And, sir, this fatal consequence which necessity forces upon the
State is no mere imagination. Even now the legislative power is
asked, no longer simply to regulate the government of factories, but
to create factories itself. Listen to the millions of voices
shouting on all hands for the organisation of labor, the
creation of national workshops! The whole laboring class is
agitated: it has its journals, organs, and representatives. To
guarantee labor to the workingman, to balance production with sale,
to harmonize industrial proprietors, it advocates to-day -- as a
sovereign remedy -- one sole head, one national wardenship, one huge
manufacturing company. For, sir, all this is included in the idea of
national workshops. On this subject I wish to quote, as proof, the
views of an illustrious economist, a brilliant mind, a progressive
intellect, an enthusiastic soul, a true patriot, and yet an official
defender of the right of property.[*]
[*] Course of M. Blanqui. Lecture of Nov.
27,1840.
The honorable professor of the Conservatory proposes then, --
1. To check the continual emigration of laborers from the
country into the cities.
But, to keep the peasant in his village, his residence there must
be made endurable: to be just to all, the proletaire of the country
must be treated as well as the proletaire of the city. Reform is
needed, then, on farms as well as in factories; and, when the
government enters the workshop, the government must seize the
plough! What becomes, during this progressive invasion, of
independent cultivation, exclusive domain, property?
2. To fix for each profession a moderate salary, varying with
time and place and based upon certain data.

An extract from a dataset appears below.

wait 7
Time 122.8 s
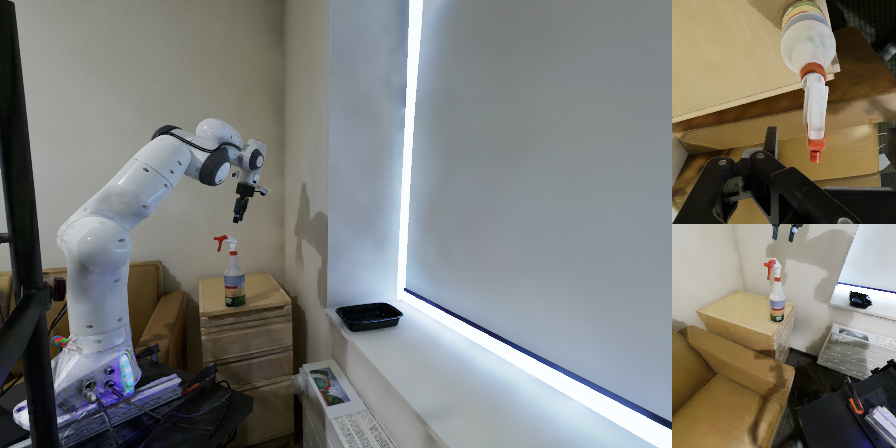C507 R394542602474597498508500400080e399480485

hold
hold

The object of this measure would be to secure to laborers their
subsistence, and to proprietors their profits, while obliging the
latter to sacrifice from motives of prudence, if for no other
reason, a portion of their income. Now, I say, that this portion, in
the long run, would swell until at last there would be an equality
of enjoyment between the proletaire and the proprietor. For, as we
have had occasion to remark several times already, the interest of
the capitalist -- in other words the increase of the idler -- tends,
on account of the power of labor, the multiplication of products and
exchanges, to continually diminish, and, by constant reduction, to
disappear. So that, in the society proposed by M. Blanqui, equality
would not be realized at first, but would exist potentially; since
property, though outwardly seeming to be industrial feudality, being
no longer a principle of exclusion and encroachment, but only a
privilege of division, would not be slow, thanks to the intellectual
and political emancipation of the proletariat, in passing into
absolute equality, -- as absolute at least as any thing can be on
this earth.
I omit, for the sake of brevity, the numerous considerations which
the professor adduces in support of what he calls, too modestly in
my opinion, his Utopia. They would serve only to prove beyond all
question that, of all the charlatans of radicalism who fatigue the
public ear, no one approaches, for depth and clearness of thought,
the audacious M. Blanqui.
3. National workshops should be in operation only during
periods of stagnation in ordinary industries; at such times they
should be opened as vast outlets to the flood of the laboring
population.
But, sir, the stoppage of private industry is the result of
over-production, and insufficient markets. If, then, production
continues in the national workshops, how will the crisis be
terminated? Undoubtedly, by the general depreciation of merchandise,
and, in the last analysis, by the conversion of private workshops
into national workshops. On the other hand, the government will need
capital with which to pay its workmen; now, how will this capital be
obtained? By taxation. And upon what will the tax be levied? Upon
property. Then you will have proprietary industry sustaining against
itself, and at its own expense, another industry with which it
cannot compete. What, think you, will become, in this fatal circle,
of the possibility of profit, -- in a word, of property?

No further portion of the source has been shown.